Yesterday marked eleven months since Earl’s death. Usually Frank writes about this. Right now, he’s consoling Cowboy Joe, who had his anal sacs expressed by me after I saw him scooting on the new carpet. Boy, were they full. There is no worse smell in veterinary medicine.

Earl told me one of the grossest stories I have heard about veterinary mishaps. It seems that when his father was in practice right after graduation in 1952, he was expressing a dog’s anals. While talking to the client, the stuff exploded out the dog’s butt and right into Wild Bill’s mouth. Eeew!

The sickest thing I saw when Earl was on clinics and I was a visitor was his classmate Jim tubing a horse with colic. He placed a stomach tube in the horse. When you do this, you blow on the tube and also sniff for gastric contents. The stomach contents of the very ill horse gushed up the tube and into Jim’s mouth. Nasty!

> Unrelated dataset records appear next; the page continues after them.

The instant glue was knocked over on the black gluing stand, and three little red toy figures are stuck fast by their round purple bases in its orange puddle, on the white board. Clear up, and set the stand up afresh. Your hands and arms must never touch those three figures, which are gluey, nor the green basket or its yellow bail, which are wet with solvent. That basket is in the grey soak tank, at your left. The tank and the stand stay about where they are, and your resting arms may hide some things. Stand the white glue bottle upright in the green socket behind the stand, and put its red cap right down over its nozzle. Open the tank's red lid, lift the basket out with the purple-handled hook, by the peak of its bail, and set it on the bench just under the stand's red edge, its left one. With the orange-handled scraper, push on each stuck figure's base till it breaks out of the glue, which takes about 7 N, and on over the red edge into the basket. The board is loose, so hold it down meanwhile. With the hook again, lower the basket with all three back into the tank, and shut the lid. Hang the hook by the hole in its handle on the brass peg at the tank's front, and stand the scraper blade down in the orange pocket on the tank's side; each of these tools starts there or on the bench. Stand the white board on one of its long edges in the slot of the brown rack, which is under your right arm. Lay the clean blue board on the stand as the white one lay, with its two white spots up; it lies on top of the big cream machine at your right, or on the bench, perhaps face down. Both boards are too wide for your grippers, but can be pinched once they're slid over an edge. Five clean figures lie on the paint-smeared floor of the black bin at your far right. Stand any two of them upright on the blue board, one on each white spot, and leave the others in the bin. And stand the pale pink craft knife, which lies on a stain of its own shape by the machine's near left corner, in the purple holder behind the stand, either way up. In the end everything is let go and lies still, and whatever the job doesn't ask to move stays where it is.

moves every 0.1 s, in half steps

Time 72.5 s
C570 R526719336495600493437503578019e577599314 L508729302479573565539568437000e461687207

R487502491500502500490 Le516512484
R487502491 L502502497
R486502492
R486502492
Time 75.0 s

When I was a senior, we were trying to get a urine sample from a cow. She wouldn’t cooperate. To help her along, one ‘feathers’ the escutcheon-translate tickle her vulva. Urine gushed out as we realized no one had a container to catch the sample. The surgery resident caught it in her hands. Then it was collected into the proper receptacle. After this was over, the resident unconsciously put her hair behind her ears using her very unwashed hands. Ick!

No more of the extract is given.